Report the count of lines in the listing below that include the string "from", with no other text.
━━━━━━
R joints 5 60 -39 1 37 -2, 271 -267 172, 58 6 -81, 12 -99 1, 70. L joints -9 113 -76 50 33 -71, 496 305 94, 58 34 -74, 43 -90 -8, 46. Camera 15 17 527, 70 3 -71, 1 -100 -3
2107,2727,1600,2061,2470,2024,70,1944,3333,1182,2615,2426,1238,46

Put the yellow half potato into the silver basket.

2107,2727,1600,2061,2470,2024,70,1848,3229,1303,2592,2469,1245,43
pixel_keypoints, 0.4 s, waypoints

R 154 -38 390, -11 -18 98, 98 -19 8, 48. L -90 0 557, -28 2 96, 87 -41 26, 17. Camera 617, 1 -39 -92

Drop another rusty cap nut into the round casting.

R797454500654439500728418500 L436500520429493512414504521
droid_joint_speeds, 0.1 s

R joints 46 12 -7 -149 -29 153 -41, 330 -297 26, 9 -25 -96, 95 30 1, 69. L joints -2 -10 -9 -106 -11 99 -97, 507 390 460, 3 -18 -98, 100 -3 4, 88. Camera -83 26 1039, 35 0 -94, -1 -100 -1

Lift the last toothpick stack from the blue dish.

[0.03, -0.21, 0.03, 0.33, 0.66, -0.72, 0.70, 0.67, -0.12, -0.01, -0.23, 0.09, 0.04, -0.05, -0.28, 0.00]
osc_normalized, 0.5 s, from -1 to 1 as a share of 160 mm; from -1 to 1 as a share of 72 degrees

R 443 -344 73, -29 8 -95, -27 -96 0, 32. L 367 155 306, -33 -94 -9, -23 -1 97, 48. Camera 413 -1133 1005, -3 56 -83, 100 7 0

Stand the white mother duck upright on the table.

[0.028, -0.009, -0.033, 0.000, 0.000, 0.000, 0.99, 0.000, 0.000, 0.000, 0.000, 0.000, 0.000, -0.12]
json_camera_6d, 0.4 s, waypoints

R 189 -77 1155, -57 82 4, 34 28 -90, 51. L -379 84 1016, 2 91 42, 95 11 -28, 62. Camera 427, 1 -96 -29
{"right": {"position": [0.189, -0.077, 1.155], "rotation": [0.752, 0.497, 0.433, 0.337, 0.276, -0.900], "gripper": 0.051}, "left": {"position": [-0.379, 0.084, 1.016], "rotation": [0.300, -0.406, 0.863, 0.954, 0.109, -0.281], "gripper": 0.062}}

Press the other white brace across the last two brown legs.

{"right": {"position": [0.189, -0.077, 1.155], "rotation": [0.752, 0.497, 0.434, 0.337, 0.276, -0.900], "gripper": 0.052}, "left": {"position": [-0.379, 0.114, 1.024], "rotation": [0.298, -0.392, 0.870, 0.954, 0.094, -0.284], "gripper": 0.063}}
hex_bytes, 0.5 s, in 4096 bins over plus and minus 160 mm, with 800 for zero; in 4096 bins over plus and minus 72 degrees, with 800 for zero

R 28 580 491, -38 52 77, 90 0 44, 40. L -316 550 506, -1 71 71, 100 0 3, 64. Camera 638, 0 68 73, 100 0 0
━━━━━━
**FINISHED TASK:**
2